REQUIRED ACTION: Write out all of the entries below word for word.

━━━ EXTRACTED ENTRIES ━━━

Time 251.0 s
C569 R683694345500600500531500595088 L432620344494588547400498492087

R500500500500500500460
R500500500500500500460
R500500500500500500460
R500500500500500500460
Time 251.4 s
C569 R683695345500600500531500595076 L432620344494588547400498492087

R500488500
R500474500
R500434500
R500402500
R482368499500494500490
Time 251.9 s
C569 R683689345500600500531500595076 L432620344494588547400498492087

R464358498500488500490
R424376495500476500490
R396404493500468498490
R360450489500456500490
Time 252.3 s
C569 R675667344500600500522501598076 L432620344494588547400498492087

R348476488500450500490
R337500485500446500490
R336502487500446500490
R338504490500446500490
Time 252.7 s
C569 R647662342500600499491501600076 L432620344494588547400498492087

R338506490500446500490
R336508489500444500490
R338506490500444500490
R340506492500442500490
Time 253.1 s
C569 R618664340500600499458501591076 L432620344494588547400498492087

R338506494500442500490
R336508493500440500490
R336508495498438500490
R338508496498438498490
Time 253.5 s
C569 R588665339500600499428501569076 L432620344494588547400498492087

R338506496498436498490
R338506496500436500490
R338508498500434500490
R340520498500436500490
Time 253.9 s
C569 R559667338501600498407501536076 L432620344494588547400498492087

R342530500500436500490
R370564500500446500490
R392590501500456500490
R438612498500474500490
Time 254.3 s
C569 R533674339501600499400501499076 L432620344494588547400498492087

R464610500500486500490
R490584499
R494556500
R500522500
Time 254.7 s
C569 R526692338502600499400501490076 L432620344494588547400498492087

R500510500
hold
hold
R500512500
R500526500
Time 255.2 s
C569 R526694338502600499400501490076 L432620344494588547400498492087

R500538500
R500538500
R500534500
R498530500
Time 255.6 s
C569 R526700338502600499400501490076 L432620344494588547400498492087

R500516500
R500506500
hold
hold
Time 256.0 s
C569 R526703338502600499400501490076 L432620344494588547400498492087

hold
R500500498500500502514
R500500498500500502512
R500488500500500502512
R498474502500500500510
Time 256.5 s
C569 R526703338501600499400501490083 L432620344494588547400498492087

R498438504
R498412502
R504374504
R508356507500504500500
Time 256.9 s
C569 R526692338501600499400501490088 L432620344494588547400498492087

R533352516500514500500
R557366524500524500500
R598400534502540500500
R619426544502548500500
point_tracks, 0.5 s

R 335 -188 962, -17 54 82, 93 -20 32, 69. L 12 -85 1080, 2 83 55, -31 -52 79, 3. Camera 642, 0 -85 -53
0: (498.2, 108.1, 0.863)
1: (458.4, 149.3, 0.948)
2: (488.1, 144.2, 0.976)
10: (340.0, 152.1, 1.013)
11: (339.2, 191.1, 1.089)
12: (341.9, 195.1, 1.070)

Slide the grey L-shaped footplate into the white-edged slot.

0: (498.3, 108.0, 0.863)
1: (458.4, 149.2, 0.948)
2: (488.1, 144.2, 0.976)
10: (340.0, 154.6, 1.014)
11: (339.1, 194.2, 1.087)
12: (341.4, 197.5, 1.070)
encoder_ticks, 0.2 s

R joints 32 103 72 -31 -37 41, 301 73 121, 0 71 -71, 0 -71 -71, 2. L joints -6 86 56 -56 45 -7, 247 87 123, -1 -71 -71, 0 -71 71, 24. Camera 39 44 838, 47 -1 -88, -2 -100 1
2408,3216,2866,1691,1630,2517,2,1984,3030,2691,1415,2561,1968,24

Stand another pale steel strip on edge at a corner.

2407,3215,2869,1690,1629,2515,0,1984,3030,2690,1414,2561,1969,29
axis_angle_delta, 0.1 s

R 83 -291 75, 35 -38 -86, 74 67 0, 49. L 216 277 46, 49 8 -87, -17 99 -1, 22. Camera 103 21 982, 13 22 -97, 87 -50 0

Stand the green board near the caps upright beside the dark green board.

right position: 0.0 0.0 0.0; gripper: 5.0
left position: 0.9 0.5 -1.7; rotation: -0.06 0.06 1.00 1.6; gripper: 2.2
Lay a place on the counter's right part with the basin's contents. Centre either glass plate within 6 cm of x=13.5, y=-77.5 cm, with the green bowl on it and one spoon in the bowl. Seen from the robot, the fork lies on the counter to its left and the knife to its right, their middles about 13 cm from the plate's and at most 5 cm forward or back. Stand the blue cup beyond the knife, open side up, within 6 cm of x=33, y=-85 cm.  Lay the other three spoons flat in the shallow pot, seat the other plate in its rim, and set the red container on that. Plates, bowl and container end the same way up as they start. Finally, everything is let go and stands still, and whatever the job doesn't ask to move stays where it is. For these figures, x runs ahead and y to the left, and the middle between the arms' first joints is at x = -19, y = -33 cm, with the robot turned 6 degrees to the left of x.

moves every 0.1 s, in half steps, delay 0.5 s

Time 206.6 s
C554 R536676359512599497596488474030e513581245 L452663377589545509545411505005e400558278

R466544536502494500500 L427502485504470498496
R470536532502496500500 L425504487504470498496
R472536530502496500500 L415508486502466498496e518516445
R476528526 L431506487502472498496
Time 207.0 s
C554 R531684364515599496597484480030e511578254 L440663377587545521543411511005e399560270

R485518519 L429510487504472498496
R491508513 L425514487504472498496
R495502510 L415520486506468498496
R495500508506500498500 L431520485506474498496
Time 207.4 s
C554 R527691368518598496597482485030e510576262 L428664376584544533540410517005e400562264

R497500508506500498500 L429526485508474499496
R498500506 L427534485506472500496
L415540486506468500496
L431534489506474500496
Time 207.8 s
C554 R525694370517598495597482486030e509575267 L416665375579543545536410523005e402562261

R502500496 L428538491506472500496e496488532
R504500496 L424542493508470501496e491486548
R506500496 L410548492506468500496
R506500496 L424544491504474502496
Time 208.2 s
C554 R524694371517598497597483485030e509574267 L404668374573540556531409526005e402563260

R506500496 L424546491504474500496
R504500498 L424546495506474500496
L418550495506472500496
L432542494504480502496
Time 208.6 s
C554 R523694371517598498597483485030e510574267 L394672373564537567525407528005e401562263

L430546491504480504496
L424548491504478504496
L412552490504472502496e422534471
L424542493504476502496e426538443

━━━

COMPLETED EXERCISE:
Time 251.0 s
C569 R683694345500600500531500595088 L432620344494588547400498492087

R500500500500500500460
R500500500500500500460
R500500500500500500460
R500500500500500500460
Time 251.4 s
C569 R683695345500600500531500595076 L432620344494588547400498492087

R500488500
R500474500
R500434500
R500402500
R482368499500494500490
Time 251.9 s
C569 R683689345500600500531500595076 L432620344494588547400498492087

R464358498500488500490
R424376495500476500490
R396404493500468498490
R360450489500456500490
Time 252.3 s
C569 R675667344500600500522501598076 L432620344494588547400498492087

R348476488500450500490
R337500485500446500490
R336502487500446500490
R338504490500446500490
Time 252.7 s
C569 R647662342500600499491501600076 L432620344494588547400498492087

R338506490500446500490
R336508489500444500490
R338506490500444500490
R340506492500442500490
Time 253.1 s
C569 R618664340500600499458501591076 L432620344494588547400498492087

R338506494500442500490
R336508493500440500490
R336508495498438500490
R338508496498438498490
Time 253.5 s
C569 R588665339500600499428501569076 L432620344494588547400498492087

R338506496498436498490
R338506496500436500490
R338508498500434500490
R340520498500436500490
Time 253.9 s
C569 R559667338501600498407501536076 L432620344494588547400498492087

R342530500500436500490
R370564500500446500490
R392590501500456500490
R438612498500474500490
Time 254.3 s
C569 R533674339501600499400501499076 L432620344494588547400498492087

R464610500500486500490
R490584499
R494556500
R500522500
Time 254.7 s
C569 R526692338502600499400501490076 L432620344494588547400498492087

R500510500
hold
hold
R500512500
R500526500
Time 255.2 s
C569 R526694338502600499400501490076 L432620344494588547400498492087

R500538500
R500538500
R500534500
R498530500
Time 255.6 s
C569 R526700338502600499400501490076 L432620344494588547400498492087

R500516500
R500506500
hold
hold
Time 256.0 s
C569 R526703338502600499400501490076 L432620344494588547400498492087

hold
R500500498500500502514
R500500498500500502512
R500488500500500502512
R498474502500500500510
Time 256.5 s
C569 R526703338501600499400501490083 L432620344494588547400498492087

R498438504
R498412502
R504374504
R508356507500504500500
Time 256.9 s
C569 R526692338501600499400501490088 L432620344494588547400498492087

R533352516500514500500
R557366524500524500500
R598400534502540500500
R619426544502548500500
point_tracks, 0.5 s

R 335 -188 962, -17 54 82, 93 -20 32, 69. L 12 -85 1080, 2 83 55, -31 -52 79, 3. Camera 642, 0 -85 -53
0: (498.2, 108.1, 0.863)
1: (458.4, 149.3, 0.948)
2: (488.1, 144.2, 0.976)
10: (340.0, 152.1, 1.013)
11: (339.2, 191.1, 1.089)
12: (341.9, 195.1, 1.070)

Slide the grey L-shaped footplate into the white-edged slot.

0: (498.3, 108.0, 0.863)
1: (458.4, 149.2, 0.948)
2: (488.1, 144.2, 0.976)
10: (340.0, 154.6, 1.014)
11: (339.1, 194.2, 1.087)
12: (341.4, 197.5, 1.070)
encoder_ticks, 0.2 s

R joints 32 103 72 -31 -37 41, 301 73 121, 0 71 -71, 0 -71 -71, 2. L joints -6 86 56 -56 45 -7, 247 87 123, -1 -71 -71, 0 -71 71, 24. Camera 39 44 838, 47 -1 -88, -2 -100 1
2408,3216,2866,1691,1630,2517,2,1984,3030,2691,1415,2561,1968,24

Stand another pale steel strip on edge at a corner.

2407,3215,2869,1690,1629,2515,0,1984,3030,2690,1414,2561,1969,29
axis_angle_delta, 0.1 s

R 83 -291 75, 35 -38 -86, 74 67 0, 49. L 216 277 46, 49 8 -87, -17 99 -1, 22. Camera 103 21 982, 13 22 -97, 87 -50 0

Stand the green board near the caps upright beside the dark green board.

right position: 0.0 0.0 0.0; gripper: 5.0
left position: 0.9 0.5 -1.7; rotation: -0.06 0.06 1.00 1.6; gripper: 2.2
Lay a place on the counter's right part with the basin's contents. Centre either glass plate within 6 cm of x=13.5, y=-77.5 cm, with the green bowl on it and one spoon in the bowl. Seen from the robot, the fork lies on the counter to its left and the knife to its right, their middles about 13 cm from the plate's and at most 5 cm forward or back. Stand the blue cup beyond the knife, open side up, within 6 cm of x=33, y=-85 cm.  Lay the other three spoons flat in the shallow pot, seat the other plate in its rim, and set the red container on that. Plates, bowl and container end the same way up as they start. Finally, everything is let go and stands still, and whatever the job doesn't ask to move stays where it is. For these figures, x runs ahead and y to the left, and the middle between the arms' first joints is at x = -19, y = -33 cm, with the robot turned 6 degrees to the left of x.

moves every 0.1 s, in half steps, delay 0.5 s

Time 206.6 s
C554 R536676359512599497596488474030e513581245 L452663377589545509545411505005e400558278

R466544536502494500500 L427502485504470498496
R470536532502496500500 L425504487504470498496
R472536530502496500500 L415508486502466498496e518516445
R476528526 L431506487502472498496
Time 207.0 s
C554 R531684364515599496597484480030e511578254 L440663377587545521543411511005e399560270

R485518519 L429510487504472498496
R491508513 L425514487504472498496
R495502510 L415520486506468498496
R495500508506500498500 L431520485506474498496
Time 207.4 s
C554 R527691368518598496597482485030e510576262 L428664376584544533540410517005e400562264

R497500508506500498500 L429526485508474499496
R498500506 L427534485506472500496
L415540486506468500496
L431534489506474500496
Time 207.8 s
C554 R525694370517598495597482486030e509575267 L416665375579543545536410523005e402562261

R502500496 L428538491506472500496e496488532
R504500496 L424542493508470501496e491486548
R506500496 L410548492506468500496
R506500496 L424544491504474502496
Time 208.2 s
C554 R524694371517598497597483485030e509574267 L404668374573540556531409526005e402563260

R506500496 L424546491504474500496
R504500498 L424546495506474500496
L418550495506472500496
L432542494504480502496
Time 208.6 s
C554 R523694371517598498597483485030e510574267 L394672373564537567525407528005e401562263

L430546491504480504496
L424548491504478504496
L412552490504472502496e422534471
L424542493504476502496e426538443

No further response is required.